Référendum sur l’autodétermination de Zaporijia et autres : menace nucléaire implicite des Européens ?

Référendum sur l’autodétermination de Zaporijia et autres : menace nucléaire implicite des Européens ?

par Al-Manar.

Dénonçant mercredi 21 septembre la « militarisation » par la Russie de la centrale nucléaire ukrainienne de Zaporijia conquise par les Russes, plusieurs pays occidentaux semblent brandir implicitement la menace nucléaire. Et ce au lendemain de l’annonce par le président russe Vladimir Poutine que les référendums pour l’autodétermination de Zaporijia en plus du Donbass, et de la région de Kherson se tiendront comme initialement prévu dans les prochains jours, du 23 au 27 septembre 2022. Une annonce faite après qu’il a lancé une mobilisation partielle des réservistes.

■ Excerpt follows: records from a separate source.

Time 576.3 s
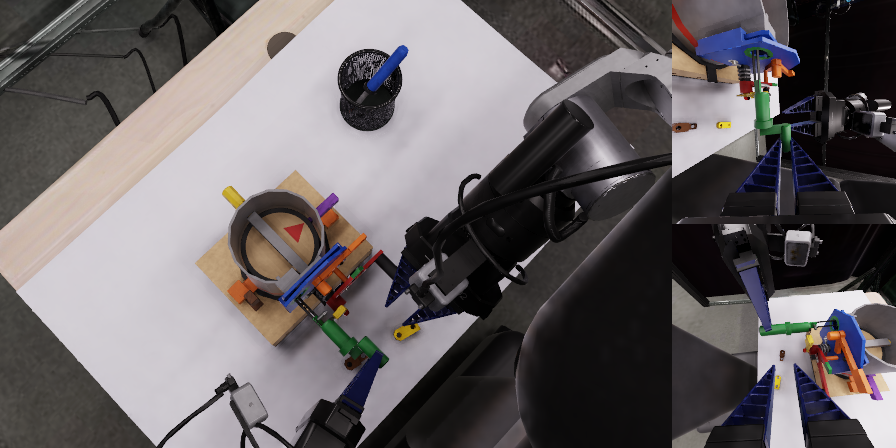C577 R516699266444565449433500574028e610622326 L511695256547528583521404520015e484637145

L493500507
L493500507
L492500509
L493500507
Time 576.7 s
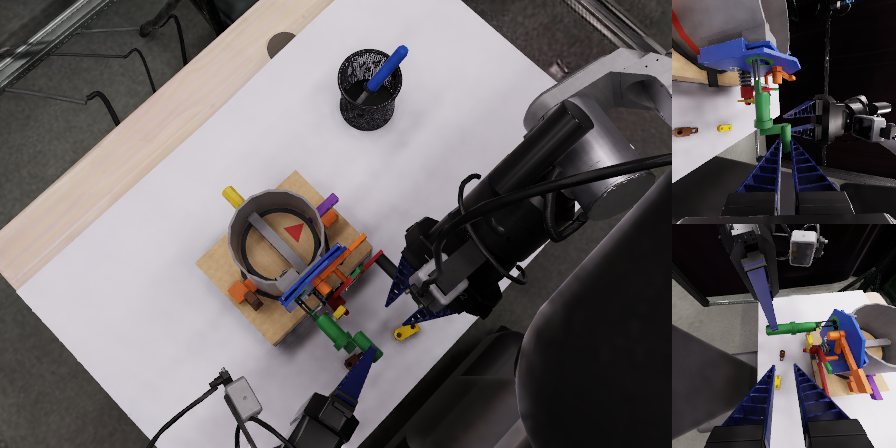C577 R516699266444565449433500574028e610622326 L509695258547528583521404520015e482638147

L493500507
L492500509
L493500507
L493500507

Dans une déclaration conjointe adoptée à l’issue d’une réunion à New York, rapporte l’AFP, les ministres des Affaires étrangères d’Allemagne, du Canada, de France, d’Italie, du Royaume-Uni et d’Ukraine ainsi que les représentants de la Corée du sud, des États-Unis et de la Suisse ont souligné « avec force que la saisie et la militarisation par la Russie de la centrale nucléaire de Zaporijia sont la cause fondamentale des menaces actuelles sur les plans de la sûreté et de la sécurité nucléaires ».

« Nous rappelons que le risque accru d’un accident nucléaire demeurera dangereusement élevé tant que la Russie sera présente sur le site de Zaporijia », ont-ils affirmé.

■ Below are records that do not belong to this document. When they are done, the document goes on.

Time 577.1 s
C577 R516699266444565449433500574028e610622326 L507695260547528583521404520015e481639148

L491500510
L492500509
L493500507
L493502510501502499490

Rafael Grossi, le directeur général de l’Agence internationale de l’énergie atomique (AIEA), dont une délégation se trouve déjà sur le site nucléaire, s’est joint à la valse des mises en garde, indiquant que la situation  dans cette centrale, la plus grande d’Europe, « se dégrade encore », et avertissant qu’on « ne (pouvait) pas se permettre le luxe d’attendre que quelque chose de catastrophique se produise ».

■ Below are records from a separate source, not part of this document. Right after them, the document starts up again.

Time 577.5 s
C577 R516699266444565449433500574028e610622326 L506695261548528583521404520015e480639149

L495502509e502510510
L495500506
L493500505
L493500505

Selon l’AFP, il s’exprimait à l’issue de cette réunion à la représentation française auprès de l’ONU, ouverte par le président Emmanuel Macron.

Le directeur de l’AIEA a indiqué en avoir discuté avec le ministre russe des Affaires étrangères Sergueï Lavrov, qu’il a rencontré mercredi matin en marge de l’Assemblée générale de l’ONU. Aucun accord n’a été trouvé sur la mise en place d’une zone de protection autour de la centrale, a-t-il convenu en précisant cependant que « les vraies négociations sur les paramètres » de cette zone ne faisaient que « commencer ». « Tant qu’il y aura des bombardements qui continuent, les risques sont énormes », a-t-il ajouté.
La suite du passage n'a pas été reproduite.